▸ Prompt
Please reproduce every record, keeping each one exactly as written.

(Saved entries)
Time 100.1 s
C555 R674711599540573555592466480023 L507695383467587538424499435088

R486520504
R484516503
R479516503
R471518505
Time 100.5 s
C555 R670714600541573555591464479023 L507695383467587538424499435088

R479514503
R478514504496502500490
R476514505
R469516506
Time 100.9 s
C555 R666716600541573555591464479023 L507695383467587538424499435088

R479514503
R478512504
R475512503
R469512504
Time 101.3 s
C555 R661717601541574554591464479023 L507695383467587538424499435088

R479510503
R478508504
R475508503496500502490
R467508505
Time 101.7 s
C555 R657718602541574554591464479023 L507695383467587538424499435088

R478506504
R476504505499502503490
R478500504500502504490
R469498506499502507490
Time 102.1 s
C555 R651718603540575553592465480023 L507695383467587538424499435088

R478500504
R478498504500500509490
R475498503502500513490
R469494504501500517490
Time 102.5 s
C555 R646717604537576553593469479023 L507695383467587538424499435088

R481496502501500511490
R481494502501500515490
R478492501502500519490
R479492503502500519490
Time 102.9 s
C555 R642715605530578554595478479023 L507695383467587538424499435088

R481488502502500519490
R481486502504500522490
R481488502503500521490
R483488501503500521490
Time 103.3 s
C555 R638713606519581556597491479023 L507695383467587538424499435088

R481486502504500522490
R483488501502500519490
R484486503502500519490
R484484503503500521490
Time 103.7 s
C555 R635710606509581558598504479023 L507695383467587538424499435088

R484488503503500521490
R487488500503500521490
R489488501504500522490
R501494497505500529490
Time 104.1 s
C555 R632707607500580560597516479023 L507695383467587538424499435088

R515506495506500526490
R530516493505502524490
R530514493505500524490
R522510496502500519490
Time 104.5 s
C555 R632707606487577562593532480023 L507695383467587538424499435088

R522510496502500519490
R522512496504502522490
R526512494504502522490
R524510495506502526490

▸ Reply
Time 100.1 s
C555 R674711599540573555592466480023 L507695383467587538424499435088

R486520504
R484516503
R479516503
R471518505
Time 100.5 s
C555 R670714600541573555591464479023 L507695383467587538424499435088

R479514503
R478514504496502500490
R476514505
R469516506
Time 100.9 s
C555 R666716600541573555591464479023 L507695383467587538424499435088

R479514503
R478512504
R475512503
R469512504
Time 101.3 s
C555 R661717601541574554591464479023 L507695383467587538424499435088

R479510503
R478508504
R475508503496500502490
R467508505
Time 101.7 s
C555 R657718602541574554591464479023 L507695383467587538424499435088

R478506504
R476504505499502503490
R478500504500502504490
R469498506499502507490
Time 102.1 s
C555 R651718603540575553592465480023 L507695383467587538424499435088

R478500504
R478498504500500509490
R475498503502500513490
R469494504501500517490
Time 102.5 s
C555 R646717604537576553593469479023 L507695383467587538424499435088

R481496502501500511490
R481494502501500515490
R478492501502500519490
R479492503502500519490
Time 102.9 s
C555 R642715605530578554595478479023 L507695383467587538424499435088

R481488502502500519490
R481486502504500522490
R481488502503500521490
R483488501503500521490
Time 103.3 s
C555 R638713606519581556597491479023 L507695383467587538424499435088

R481486502504500522490
R483488501502500519490
R484486503502500519490
R484484503503500521490
Time 103.7 s
C555 R635710606509581558598504479023 L507695383467587538424499435088

R484488503503500521490
R487488500503500521490
R489488501504500522490
R501494497505500529490
Time 104.1 s
C555 R632707607500580560597516479023 L507695383467587538424499435088

R515506495506500526490
R530516493505502524490
R530514493505500524490
R522510496502500519490
Time 104.5 s
C555 R632707606487577562593532480023 L507695383467587538424499435088

R522510496502500519490
R522512496504502522490
R526512494504502522490
R524510495506502526490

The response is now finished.